Published on Sole24Ore - NT Lavoro - on 20/05/2022
Data processing carried out using information technology must comply with respect for the rights, fundamental freedoms and dignity of the data subject, regardless of the type of contract governing the employment relationship.
Thus, the Privacy Guarantor, with its injunction order of 7 April 2022 [9771545] under which it imposed a fine of €.50,000 on a company for having managed an agent’s e-mail account in breach of the protection provided for by the GDPR.
In the case at hand, the company prevented one of its employees – an exclusive agent – from accessing the company e-mail account provided to her during the employment, without prior notice or subsequent justification, by changing her password.
The agent served repeated request for immediate reinstatement of the account, which was essential for the performance of work activities as well as for the protection of his dignity, image, honour and confidentiality, since strictly personal communications were also stored there.
The company, however, ignored the agent’s requests and kept the account active even afther termination of employment, which occurred two months later.
After the agent’s claim and investigations by the Special Privacy Unit of the Guardia di Finanza, the Privacy Guarantor made numerous objections to the company, including:
1) Violation of the principle of “limitation storage” under Article 5 (1) of the GDPR, by virtue of the continued vitality of the company account assigned to the complainant.
2) The company’s failure to provide any information on the processing of data, even less with reference to the company e-mail account during the relationship and at the end of it, in breach of the obligation under Article 13 of the GDP, also in the light of the Garante’s guidelines for e-mail and internet of 1 March 2007, published in Official Gazzette no. 58 of 10 March 2007 (web doc. No. 1387522);
3) Infringement of Article 12 (3) and 15 of the GDPR, respectively by virtue of the failure to respond to the request and the denial of access to the company account in question.

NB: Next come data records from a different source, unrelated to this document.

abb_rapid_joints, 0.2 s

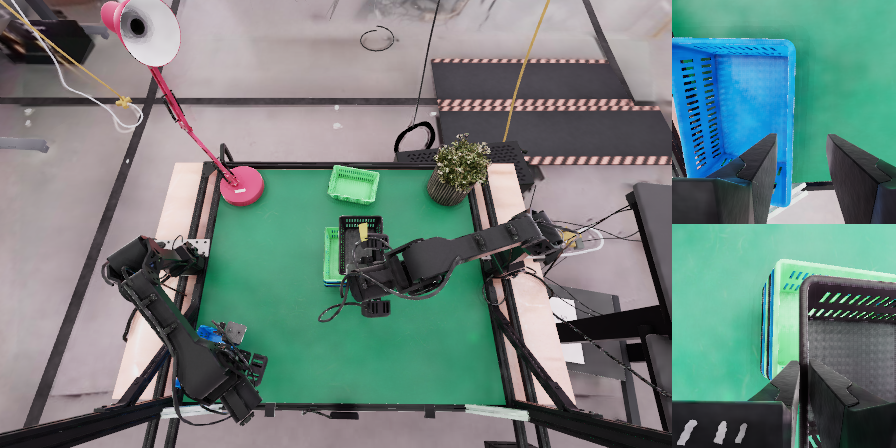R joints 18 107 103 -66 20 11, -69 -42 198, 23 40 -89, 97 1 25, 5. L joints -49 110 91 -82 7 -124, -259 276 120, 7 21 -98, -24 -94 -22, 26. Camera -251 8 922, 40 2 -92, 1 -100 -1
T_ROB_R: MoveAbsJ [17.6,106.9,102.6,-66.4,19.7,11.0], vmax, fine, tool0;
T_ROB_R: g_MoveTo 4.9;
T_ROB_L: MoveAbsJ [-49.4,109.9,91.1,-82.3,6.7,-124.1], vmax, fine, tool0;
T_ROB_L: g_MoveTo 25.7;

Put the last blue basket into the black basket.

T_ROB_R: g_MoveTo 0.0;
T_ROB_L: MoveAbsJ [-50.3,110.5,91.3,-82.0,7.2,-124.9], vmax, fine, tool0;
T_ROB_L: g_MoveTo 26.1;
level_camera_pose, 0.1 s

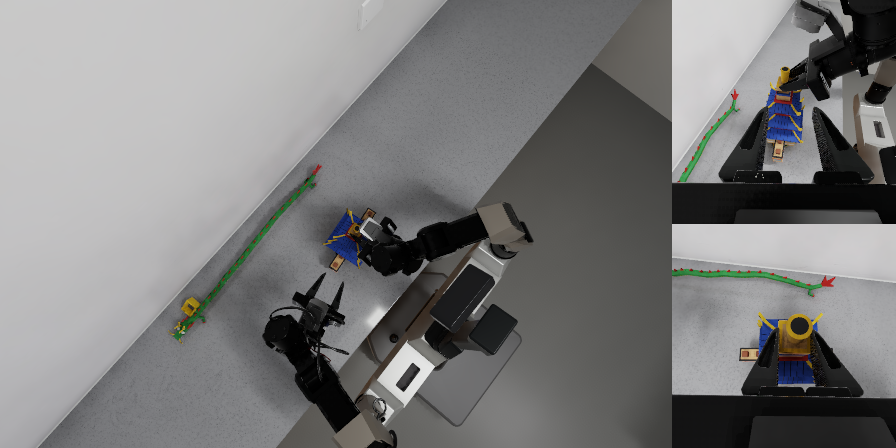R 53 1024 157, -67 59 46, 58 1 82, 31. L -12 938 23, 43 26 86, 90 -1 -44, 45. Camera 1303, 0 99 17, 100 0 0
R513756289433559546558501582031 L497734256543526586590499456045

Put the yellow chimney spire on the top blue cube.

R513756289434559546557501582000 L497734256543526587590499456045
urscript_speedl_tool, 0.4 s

The company defended itself by arguing that the inhibition was justified by undue disclosure of confidential company information by the agent, that it had kept the box active for possible defensive investigations, and that in any event the agent was not equated with an employee, given the inherent organisational and operational autonomy.
With regard to the latter aspect, the Guarantor (Newsletter of 19/05/2022) recalls that the protection of private life also extends to the employment sphere, given that it is precisely on that occasion that relationships develop in which the employee’s personality is expressed. Therefore, «even taking into account the structural difference between a subordinate employment relationship and an agency relationship, the processing of data carried out by means of information technology in the context of any employment relationship must comply with respect for the fundamental rights and freedoms as well as the dignity of the data subject, in order to protect workers and third parties».
Under a different profile, the Guarantor also confirmed the violation of Article 13 of the GDPR, arguing that the professional role of agent assigned to the complainant was irrelevant neither with respect to the obligation to provide information nor with respect to the obligation of correct and transparent management of the company account assigned, since «these obligations must be considered to exist by reason of the processing of personal data concerning a specific natural person as “data subject”».
According to the Guarantor, the violation by the company of the principle of “limitation of storage” and the related principle of “minimisation” is also confirmed, given the failure to remove the account after the termination of the employment relationship, after deactivating it and at the same time adopting automatic system aimed at informing third parties and providing them with alternative e-mail addresses related to his professional activity.
This violation is rendered even more serious when, as in the present case, the account also contains information and communications of a strictly personal nature, «the knowledge of which could cause a serious violation of one’s rights to dignity, image, honour and confidentiality, as well as damage to one’s work».